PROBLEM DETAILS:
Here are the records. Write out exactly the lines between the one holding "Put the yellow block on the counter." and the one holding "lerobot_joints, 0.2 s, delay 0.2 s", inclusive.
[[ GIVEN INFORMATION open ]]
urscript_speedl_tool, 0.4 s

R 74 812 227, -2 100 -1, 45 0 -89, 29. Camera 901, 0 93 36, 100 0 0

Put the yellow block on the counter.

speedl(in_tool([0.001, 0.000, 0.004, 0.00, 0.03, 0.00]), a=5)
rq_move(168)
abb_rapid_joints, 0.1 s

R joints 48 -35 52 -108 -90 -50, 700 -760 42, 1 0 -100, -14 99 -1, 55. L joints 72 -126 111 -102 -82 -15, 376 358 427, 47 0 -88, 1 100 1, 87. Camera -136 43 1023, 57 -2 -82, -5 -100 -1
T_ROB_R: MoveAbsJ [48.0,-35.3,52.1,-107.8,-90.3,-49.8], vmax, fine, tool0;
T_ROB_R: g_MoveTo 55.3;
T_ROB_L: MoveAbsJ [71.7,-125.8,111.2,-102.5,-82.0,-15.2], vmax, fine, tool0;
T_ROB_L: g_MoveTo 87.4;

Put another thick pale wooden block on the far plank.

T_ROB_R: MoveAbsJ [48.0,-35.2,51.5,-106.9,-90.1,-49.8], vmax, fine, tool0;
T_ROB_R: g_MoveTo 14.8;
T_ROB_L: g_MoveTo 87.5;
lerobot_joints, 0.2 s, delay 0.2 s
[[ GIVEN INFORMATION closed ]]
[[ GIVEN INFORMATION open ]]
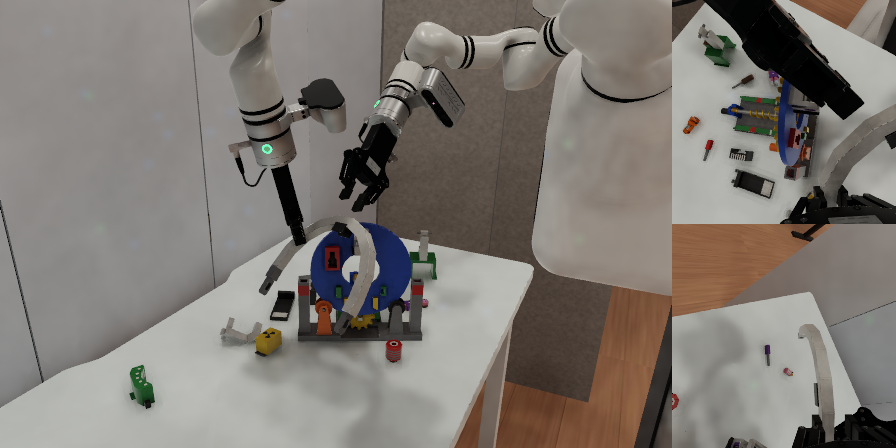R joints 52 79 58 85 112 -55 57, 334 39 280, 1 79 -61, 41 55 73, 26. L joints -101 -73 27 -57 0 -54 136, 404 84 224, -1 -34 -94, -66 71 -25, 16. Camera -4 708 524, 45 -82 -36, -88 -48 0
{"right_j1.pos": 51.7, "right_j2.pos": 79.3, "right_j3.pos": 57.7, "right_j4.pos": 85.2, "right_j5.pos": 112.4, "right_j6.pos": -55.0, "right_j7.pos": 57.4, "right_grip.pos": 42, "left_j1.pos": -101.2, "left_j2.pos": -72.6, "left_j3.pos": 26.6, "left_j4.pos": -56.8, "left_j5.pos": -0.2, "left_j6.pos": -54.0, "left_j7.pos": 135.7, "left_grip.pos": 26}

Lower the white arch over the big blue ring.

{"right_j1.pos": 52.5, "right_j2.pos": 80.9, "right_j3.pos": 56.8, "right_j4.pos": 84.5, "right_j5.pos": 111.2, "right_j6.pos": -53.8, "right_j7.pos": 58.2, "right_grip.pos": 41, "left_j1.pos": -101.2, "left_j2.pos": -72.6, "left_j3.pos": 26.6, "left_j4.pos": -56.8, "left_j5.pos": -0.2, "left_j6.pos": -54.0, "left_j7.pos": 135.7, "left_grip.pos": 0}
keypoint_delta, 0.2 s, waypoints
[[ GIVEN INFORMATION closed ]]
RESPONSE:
Put the yellow block on the counter.

speedl(in_tool([0.001, 0.000, 0.004, 0.00, 0.03, 0.00]), a=5)
rq_move(168)
abb_rapid_joints, 0.1 s

R joints 48 -35 52 -108 -90 -50, 700 -760 42, 1 0 -100, -14 99 -1, 55. L joints 72 -126 111 -102 -82 -15, 376 358 427, 47 0 -88, 1 100 1, 87. Camera -136 43 1023, 57 -2 -82, -5 -100 -1
T_ROB_R: MoveAbsJ [48.0,-35.3,52.1,-107.8,-90.3,-49.8], vmax, fine, tool0;
T_ROB_R: g_MoveTo 55.3;
T_ROB_L: MoveAbsJ [71.7,-125.8,111.2,-102.5,-82.0,-15.2], vmax, fine, tool0;
T_ROB_L: g_MoveTo 87.4;

Put another thick pale wooden block on the far plank.

T_ROB_R: MoveAbsJ [48.0,-35.2,51.5,-106.9,-90.1,-49.8], vmax, fine, tool0;
T_ROB_R: g_MoveTo 14.8;
T_ROB_L: g_MoveTo 87.5;
lerobot_joints, 0.2 s, delay 0.2 s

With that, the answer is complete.